Dazu nur so viel: Das ist eine billige Entschuldigung. Genau so billig ist es im Übrigen, wenn man wahlweise die N-VA, die CD&V oder beide zu den Alleinverantwortlichen für die Blockade stempelt. Das Versagen ist kollektiv! Für beide Seiten gilt: Man kann nicht beides haben, die Butter und das Geld für die Butter, um es einmal mit einem französischen Sprichwort zu halten.
Genau in dem Moment, in dem dem geneigten Beobachter besagtes Sprichwort mit der Butter durch den Kopf geht, gibt Ex-Vermittler Vande Lanotte sein Comeback.
Aber nicht, um gleich auf die Kesselflicker einzuprügeln, die ihm 99 Tage zur Hölle gemacht haben, ohne dass er oder seine Partei, die SP.A, am Ende etwas davon gehabt hätten. Nein!

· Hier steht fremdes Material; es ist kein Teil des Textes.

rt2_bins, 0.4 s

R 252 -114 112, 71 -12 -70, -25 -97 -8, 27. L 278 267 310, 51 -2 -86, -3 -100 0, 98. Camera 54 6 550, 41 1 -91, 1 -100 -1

Vande Lanotte blickt resolut nach vorn, präsentiert seine Idee einer "Belgischen Union" mit vier Bestandteilen. "2+3=4" erinnert man sich plötzlich an die magische Formel von DG-Ministerpräsident Karl-Heinz Lambertz, der – im Übrigen mundgerecht verpackt für das Mutterland des Surrealismus - genau das auch längst predigt.
Wenn die Vande Lanotte-These also mit Sicherheit Wasser auf die Eupener Mühlen ist, so beinhaltet sie auch die Keimzelle für eine gemeinschaftspolitische Befriedung: ein Statut für Brüssel. Doch geht der Vorschlag von Vande Lanotte ja viel weiter: Es wäre eine Konföderation, ohne sie beim Namen zu nennen. Wenn man es auch nicht an Einzelheiten festmachen sollte, die sind verhandelbar: In jedem Fall würden die vier Teilstaaten dieser "belgischen Union" in ganz erheblichem Maße für die Dinge zuständig sein, die den Alltag ihrer Bürger bestimmen.
Was die These konsensfähig macht, ist die Angst, genauer gesagt, die Notwendigkeit, sie zu überwinden. Die Wallonen müssen bereit sein, ihr Schicksal selbst in die Hand zu nehmen, die Flamen müssen ihre Paranoia ablegen und die Brüsseler das sein lassen, was sie sind: nicht die natürlichen Verbündeten der Wallonen, sondern eben Brüsseler. Kurz und knapp: Das föderale Belgien muss erwachsen werden.
Wenn man dann beobachtet, dass einschlägige flämische Leitartikler – unter ihnen auch Hardliner - sich mit diesem "Belgien zu viert" durchaus anfreunden können, wenn plötzlich die Frankophonen – insbesondere die PS - mit dem Brustton der Überzeugung an die Bereitschaft aller appellieren, auch die der eigenen Leute, heilige Kühe zu schlachten, dann ist plötzlich wieder Hoffnung da.
Aber: Es ist eben eine Achterbahnfahrt. An einem Tag spricht alles für Neuwahlen, am nächsten gibt es genau so viele Argumente, die dagegen sprechen. An einem Tag glaubt man, dass es richtig war, Bart De Wever endlich die Liberalen mit ins Boot zu setzen, am nächsten Tag prügelt eben dieser De Wever auf Didier Reynders ein.
Ein Fazit gibt es dennoch: Es bewegt sich etwas – ob immer in die richtige Richtung? Naja. Immerhin: Es rappelt im Karton. Nebenwirkung: Die Glaskugel ist vernebelt. Aber was soll's, tolle Achterbahnfahrt, das ist immer noch besser als totale Apathie.